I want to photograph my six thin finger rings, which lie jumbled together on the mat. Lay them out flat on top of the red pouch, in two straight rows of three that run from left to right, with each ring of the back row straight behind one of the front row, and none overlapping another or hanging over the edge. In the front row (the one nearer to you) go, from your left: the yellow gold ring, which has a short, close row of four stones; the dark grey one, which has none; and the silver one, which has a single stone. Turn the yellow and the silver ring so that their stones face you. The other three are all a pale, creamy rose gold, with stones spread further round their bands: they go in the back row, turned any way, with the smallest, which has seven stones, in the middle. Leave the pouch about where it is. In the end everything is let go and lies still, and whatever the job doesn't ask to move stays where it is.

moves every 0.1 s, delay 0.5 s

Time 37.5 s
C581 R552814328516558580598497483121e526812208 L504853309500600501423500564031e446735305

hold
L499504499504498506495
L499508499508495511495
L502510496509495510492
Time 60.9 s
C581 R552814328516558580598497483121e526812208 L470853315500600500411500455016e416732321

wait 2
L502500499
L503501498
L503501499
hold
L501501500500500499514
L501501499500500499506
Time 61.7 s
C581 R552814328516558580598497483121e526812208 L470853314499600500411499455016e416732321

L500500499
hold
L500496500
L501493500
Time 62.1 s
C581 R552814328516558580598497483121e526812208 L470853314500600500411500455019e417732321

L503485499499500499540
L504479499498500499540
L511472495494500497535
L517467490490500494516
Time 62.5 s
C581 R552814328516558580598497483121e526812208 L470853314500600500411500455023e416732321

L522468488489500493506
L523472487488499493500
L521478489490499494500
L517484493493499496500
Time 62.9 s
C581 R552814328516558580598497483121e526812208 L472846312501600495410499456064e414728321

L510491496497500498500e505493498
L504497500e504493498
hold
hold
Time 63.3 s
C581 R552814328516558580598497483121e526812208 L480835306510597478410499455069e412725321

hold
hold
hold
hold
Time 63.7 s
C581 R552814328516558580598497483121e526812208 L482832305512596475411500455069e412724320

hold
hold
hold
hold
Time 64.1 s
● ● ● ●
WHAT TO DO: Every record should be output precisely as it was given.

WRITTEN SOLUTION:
I want to photograph my six thin finger rings, which lie jumbled together on the mat. Lay them out flat on top of the red pouch, in two straight rows of three that run from left to right, with each ring of the back row straight behind one of the front row, and none overlapping another or hanging over the edge. In the front row (the one nearer to you) go, from your left: the yellow gold ring, which has a short, close row of four stones; the dark grey one, which has none; and the silver one, which has a single stone. Turn the yellow and the silver ring so that their stones face you. The other three are all a pale, creamy rose gold, with stones spread further round their bands: they go in the back row, turned any way, with the smallest, which has seven stones, in the middle. Leave the pouch about where it is. In the end everything is let go and lies still, and whatever the job doesn't ask to move stays where it is.

moves every 0.1 s, delay 0.5 s

Time 37.5 s
C581 R552814328516558580598497483121e526812208 L504853309500600501423500564031e446735305

hold
L499504499504498506495
L499508499508495511495
L502510496509495510492
Time 60.9 s
C581 R552814328516558580598497483121e526812208 L470853315500600500411500455016e416732321

wait 2
L502500499
L503501498
L503501499
hold
L501501500500500499514
L501501499500500499506
Time 61.7 s
C581 R552814328516558580598497483121e526812208 L470853314499600500411499455016e416732321

L500500499
hold
L500496500
L501493500
Time 62.1 s
C581 R552814328516558580598497483121e526812208 L470853314500600500411500455019e417732321

L503485499499500499540
L504479499498500499540
L511472495494500497535
L517467490490500494516
Time 62.5 s
C581 R552814328516558580598497483121e526812208 L470853314500600500411500455023e416732321

L522468488489500493506
L523472487488499493500
L521478489490499494500
L517484493493499496500
Time 62.9 s
C581 R552814328516558580598497483121e526812208 L472846312501600495410499456064e414728321

L510491496497500498500e505493498
L504497500e504493498
hold
hold
Time 63.3 s
C581 R552814328516558580598497483121e526812208 L480835306510597478410499455069e412725321

hold
hold
hold
hold
Time 63.7 s
C581 R552814328516558580598497483121e526812208 L482832305512596475411500455069e412724320

hold
hold
hold
hold
Time 64.1 s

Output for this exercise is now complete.